Fine-Tuning Democratized

Before

Fine-tune GPT-3:
- OpenAI approval required
- Data uploaded to OpenAI
- Limited customization
- Pay per training token

After

from transformers import LlamaForCausalLM, LlamaTokenizer
from peft import LoraConfig, get_peft_model

# Load model
model = LlamaForCausalLM.from_pretrained("meta-llama/Llama-2-7b")
tokenizer = LlamaTokenizer.from_pretrained("meta-llama/Llama-2-7b")

# Add LoRA adapters
config = LoraConfig(
    r=8,
    lora_alpha=32,
    target_modules=["q_proj", "v_proj"],
    lora_dropout=0.1
)
model = get_peft_model(model, config)

# Train on your data
# ... (runs on single GPU)

LoRA made fine-tuning accessible on consumer hardware.

Use Cases Unlocked

Privacy-First Applications

Before: "I can't send this data to OpenAI"
After:  Run the model locally, data never leaves

Medical records, legal documents, proprietary code—now processable with LLMs.

Offline Operation

# Edge deployment
No internet required
Works on planes, in bunkers, on Mars

Cost Reduction

OpenAI API: $0.002 per 1K tokens
Local LLaMA: Free after hardware

For high-volume applications, local wins.

Customization

# Train on your domain
fine_tune(llama, medical_papers)
fine_tune(llama, legal_briefs)
fine_tune(llama, company_docs)

Your model, your specialization.

The Controversy

Meta’s Position

“We released to researchers, we didn’t leak it.”

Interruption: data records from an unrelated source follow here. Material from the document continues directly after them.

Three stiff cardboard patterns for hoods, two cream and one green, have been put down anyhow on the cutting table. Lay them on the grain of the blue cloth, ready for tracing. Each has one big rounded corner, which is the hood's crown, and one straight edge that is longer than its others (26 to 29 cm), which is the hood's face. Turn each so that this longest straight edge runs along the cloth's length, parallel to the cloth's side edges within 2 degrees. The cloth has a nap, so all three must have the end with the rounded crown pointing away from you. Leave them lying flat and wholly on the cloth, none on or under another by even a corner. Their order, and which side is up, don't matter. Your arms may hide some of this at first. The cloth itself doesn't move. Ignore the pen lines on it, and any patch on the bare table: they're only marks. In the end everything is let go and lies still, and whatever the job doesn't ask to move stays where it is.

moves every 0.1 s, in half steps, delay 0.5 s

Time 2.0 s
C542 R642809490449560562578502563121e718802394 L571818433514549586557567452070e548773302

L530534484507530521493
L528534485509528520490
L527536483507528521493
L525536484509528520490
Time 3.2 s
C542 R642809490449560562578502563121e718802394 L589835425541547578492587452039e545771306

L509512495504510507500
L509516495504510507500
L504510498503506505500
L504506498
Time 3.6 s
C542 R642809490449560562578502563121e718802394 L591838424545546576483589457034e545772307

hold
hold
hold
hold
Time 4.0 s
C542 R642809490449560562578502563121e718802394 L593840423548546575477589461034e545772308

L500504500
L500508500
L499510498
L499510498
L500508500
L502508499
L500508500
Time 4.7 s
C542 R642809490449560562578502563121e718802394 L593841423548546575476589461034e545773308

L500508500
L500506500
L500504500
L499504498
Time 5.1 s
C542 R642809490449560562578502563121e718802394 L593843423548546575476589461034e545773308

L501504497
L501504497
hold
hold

The genie was out—intentionally or not.

The Safety Debate

Pro-open:
- Democratizes AI access
- Enables research
- Reduces centralization of power

Pro-closed:
- Misuse potential
- No content filtering
- No usage controls

My Take

You can’t un-release knowledge. Better to work on safety at the application layer than pretend containment is possible.

What Changed

For Developers

Local AI development is viable
No API dependency for MVP
Experimentation is free

For Companies

On-premise LLMs are possible
Data privacy concerns addressed
Build vs. API decision changed

For Research

Reproducibility improved
Open experimentation
Faster iteration

Running LLaMA Today

Hardware Requirements

Config	Requirements
Minimal	8GB RAM, any CPU
Good	16GB RAM, Apple M1/M2
Great	32GB RAM, NVIDIA GPU
Optimal	80GB+ VRAM, multiple GPUs

Quick Start

# Using text-generation-webui
git clone https://github.com/oobabooga/text-generation-webui
cd text-generation-webui
./start_linux.sh  # or start_macos.sh

# Download model through UI
# Start chatting

The Future

LLaMA showed that capable models could be commoditized. This led to:

LLaMA 2 (official commercial release)
Mistral (efficient alternatives)
Continuous improvement in local inference

The era of AI being API-only is over.

February 2023: AI escaped from the cloud.